6-13-18 One in five British mammals at risk of extinction
The red squirrel, the wildcat, and the grey long-eared bat are all facing severe threats to their survival, according to new research. They are among 12 species that have been put on the first "red list" for wild mammals in Britain. The Mammal Society and Natural England study said almost one in five British mammals was at risk of extinction. Factors such as climate change, loss of habitat, use of pesticides and disease are to blame, the report said. It said the hedgehog and water vole have seen their populations decline by almost 70% over the past 20 years. However, it is good news for the otter, pine marten, polecat and badger, which have all seen their populations and geographical range spread.

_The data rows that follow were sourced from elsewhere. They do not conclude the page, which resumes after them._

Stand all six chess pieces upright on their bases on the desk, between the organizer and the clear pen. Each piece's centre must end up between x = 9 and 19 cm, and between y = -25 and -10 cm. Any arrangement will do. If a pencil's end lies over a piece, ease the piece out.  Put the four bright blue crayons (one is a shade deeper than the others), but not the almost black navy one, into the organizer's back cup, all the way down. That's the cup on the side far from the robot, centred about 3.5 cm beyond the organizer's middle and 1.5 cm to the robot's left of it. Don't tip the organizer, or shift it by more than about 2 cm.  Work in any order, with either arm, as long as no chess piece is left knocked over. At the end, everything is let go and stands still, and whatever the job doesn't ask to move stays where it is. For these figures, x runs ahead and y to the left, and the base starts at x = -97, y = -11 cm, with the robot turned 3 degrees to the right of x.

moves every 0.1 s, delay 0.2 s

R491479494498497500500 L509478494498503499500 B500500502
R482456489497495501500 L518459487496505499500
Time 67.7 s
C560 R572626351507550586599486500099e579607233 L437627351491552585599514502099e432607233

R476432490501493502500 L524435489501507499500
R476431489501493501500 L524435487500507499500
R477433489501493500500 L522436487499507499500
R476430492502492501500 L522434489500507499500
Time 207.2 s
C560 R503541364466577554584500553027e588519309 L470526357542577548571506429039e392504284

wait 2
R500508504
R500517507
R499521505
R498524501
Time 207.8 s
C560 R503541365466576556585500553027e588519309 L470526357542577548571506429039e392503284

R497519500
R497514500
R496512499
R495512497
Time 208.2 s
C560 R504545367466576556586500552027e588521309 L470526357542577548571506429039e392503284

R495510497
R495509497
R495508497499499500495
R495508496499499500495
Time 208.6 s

The report is described as the first comprehensive review of the population of British mammals for 20 years. Researchers examined more than 1.5m individual biological records of 58 species of terrestrial mammal. They looked at whether their numbers were going up or down, the extent of their range, if there were any trends, and what their future prospects were. The species have been ranked using the International Union for Conservation of Nature (IUCN) criteria, which is used to compile the global list of threatened species. A species that makes it on to the "red list" means it is called "threatened" and it faces becoming extinct within the next decade. The highest threat category is "critically endangered." Three species were given this status: the wildcat, the greater mouse-eared bat, and the black rat. The next highest threat level is "endangered". Listed here is the red squirrel, along with the beaver, water vole and grey long-eared bat. The third-highest threat category is "vulnerable". The hedgehog, the hazel dormouse, Orkney vole, serotine bat and barbastelle bat are included in this list.

6-13-18 Britain’s hedgehog population has fallen 66 per cent in 20 years
Britain only has 58 wild mammal species to start with, and many have declined sharply in number since 1995 – with hedgehogs suffering a particularly severe fall. They may be the UK’s favourite mammals, but hedgehog numbers in Britain have fallen by 66 per cent in just two decades. The UK Mammal Society and Natural England have conducted the most comprehensive census of native British mammal populations since 1995. The study found that the estimated number of common hedgehogs in Britain has plunged by two-thirds since 1995 to 522,000. “This is one of the largest losses we saw,” says co-author John Gurnell of Queen Mary, University of London. The British hedgehog population should now be considered “vulnerable”, the report says. Gurnell says a doubling in the badger population over the same period may have contributed, as they eat hedgehogs and compete for the same insect food. However, hedgehog numbers also dropped in areas without badgers. Other factors include the loss of hedgehogs’ favoured agricultural habitats, such as hedgerows and the margins of fields, due to more intensive farming. They are also exposed to pesticides in the insects they eat, and rodenticides targeted at rats. “They seem to be doing better in urban areas,” says Gurnell. For five years he has studied the only remaining population of hedgehogs in central London, in Regents Park. Hedgehogs thrive in untidier gardens, with holes in fences allowing them through to neighbouring plots and woodland. They struggle in clinically-manicured gardens with impassable fences and walls. Many also die crossing roads.